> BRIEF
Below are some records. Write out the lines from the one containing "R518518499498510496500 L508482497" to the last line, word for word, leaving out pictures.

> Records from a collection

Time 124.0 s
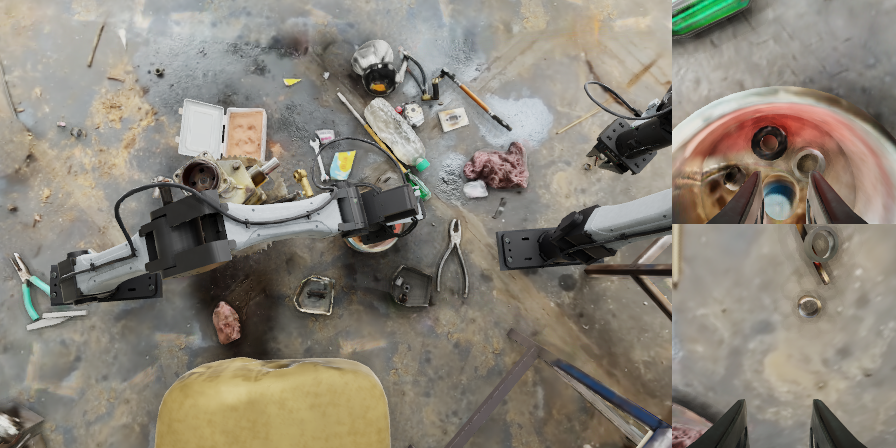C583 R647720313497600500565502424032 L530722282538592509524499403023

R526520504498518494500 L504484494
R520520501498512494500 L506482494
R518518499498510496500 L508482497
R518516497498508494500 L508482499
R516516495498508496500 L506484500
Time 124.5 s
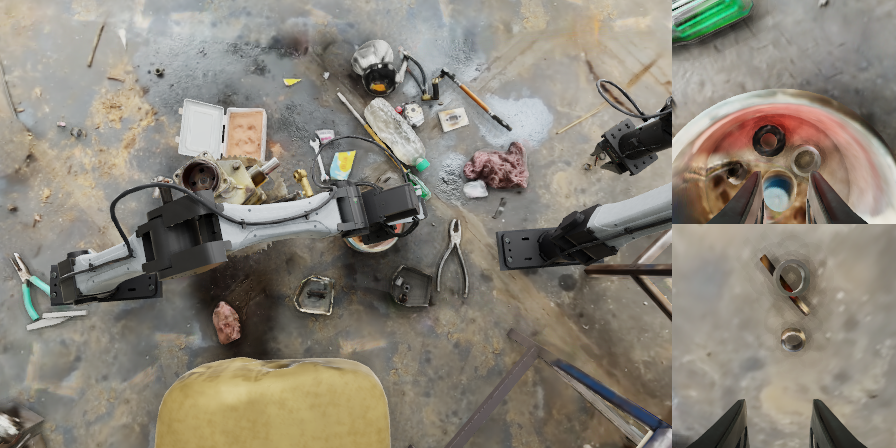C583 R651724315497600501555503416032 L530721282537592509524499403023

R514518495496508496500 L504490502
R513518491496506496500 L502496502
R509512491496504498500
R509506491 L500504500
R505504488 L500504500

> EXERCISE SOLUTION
R518518499498510496500 L508482497
R518516497498508494500 L508482499
R516516495498508496500 L506484500
Time 124.5 s
C583 R651724315497600501555503416032 L530721282537592509524499403023

R514518495496508496500 L504490502
R513518491496506496500 L502496502
R509512491496504498500
R509506491 L500504500
R505504488 L500504500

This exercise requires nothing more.